Decision-making Analysis by Attention Mechanism and Applications
Deep learning, which has recently found use in image recognition, robot control, and other applications, has had remarkable achievements in a variety of fields. However, as deep learning constructs a network from a massive number of parameters, it is extremely difficult to explain the decision making involved in outputting a certain recognition result. In our research, we have taken up the problem of understanding decision making in deep learning through visual explanation that highlights attention regions in a deep-learning recognition process.
Attention Branch Network
Typical visual explanation techniques are capable of visualizing attention regions in deep learning but they have so far made no contributions at all to improving accuracy in the recognition process. The Attention Branch Network (ABN) that we propose applies an attention mechanism to the attention regions (referred to as “attention map” below) obtained for visual explanation thereby achieving both visualization for visual explanation and improved accuracy simultaneously. In addition to image classification tasks, the proposed ABN can be applied to a variety of image recognition fields such as multi-task learning.
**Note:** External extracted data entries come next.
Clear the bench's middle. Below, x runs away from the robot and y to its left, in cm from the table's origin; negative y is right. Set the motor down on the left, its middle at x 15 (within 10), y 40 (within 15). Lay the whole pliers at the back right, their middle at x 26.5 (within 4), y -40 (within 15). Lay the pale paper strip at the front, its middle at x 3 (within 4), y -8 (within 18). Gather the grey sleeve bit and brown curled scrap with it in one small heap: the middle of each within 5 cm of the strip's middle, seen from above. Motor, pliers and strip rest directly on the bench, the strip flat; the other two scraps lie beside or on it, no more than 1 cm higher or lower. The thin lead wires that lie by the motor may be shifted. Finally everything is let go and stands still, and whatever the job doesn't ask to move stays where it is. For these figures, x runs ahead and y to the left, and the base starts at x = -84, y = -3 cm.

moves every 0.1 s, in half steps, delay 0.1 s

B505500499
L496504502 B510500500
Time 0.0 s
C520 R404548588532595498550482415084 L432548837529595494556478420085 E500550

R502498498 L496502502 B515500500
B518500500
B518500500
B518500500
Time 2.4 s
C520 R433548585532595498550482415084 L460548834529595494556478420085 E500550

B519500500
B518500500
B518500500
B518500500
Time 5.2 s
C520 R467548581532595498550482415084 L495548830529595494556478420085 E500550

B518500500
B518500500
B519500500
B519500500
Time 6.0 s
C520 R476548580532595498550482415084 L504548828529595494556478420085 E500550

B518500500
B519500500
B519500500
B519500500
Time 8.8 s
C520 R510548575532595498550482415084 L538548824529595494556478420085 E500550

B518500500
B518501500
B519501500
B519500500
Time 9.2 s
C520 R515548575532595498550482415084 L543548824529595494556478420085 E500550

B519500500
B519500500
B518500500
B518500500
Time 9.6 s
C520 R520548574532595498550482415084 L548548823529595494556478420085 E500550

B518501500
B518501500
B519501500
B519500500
Application of ABN to end-to-end learning-based self-driving control
Self-driving control using a Deep Convolutional Neural Network (DCNN) trains a network through end-to-end learning using the input image and car control values. End-to-end learning-based self-driving control can obtain car control values directly from the input image in contrast to a step-by-step process consisting of lane detection, motion planning, etc. Here, however, the output of car control values is based on a DCNN, so the reason for outputting certain car control values is unfortunately unclear. In our research, we are analyzing the decision-making process in self-driving control by using an ABN. Self-driving control, though, involves a regression problem, so we introduce Weighted Global Pooling (WGP) into the attention branch of the ABN. The WGP method can estimate car control values with high accuracy even for a regression problem by performing weighting using a feature map and convolutional kernel of the same size at the time of pooling. In experiments, we used the video game Grand Theft Auto V (GTA V) as an experimental environment. When visualizing the attention map at the time of a curve or a stop, we found that attention was focused on a white line or the car in front and confirmed that the reason for a DCNN decision could be visually output.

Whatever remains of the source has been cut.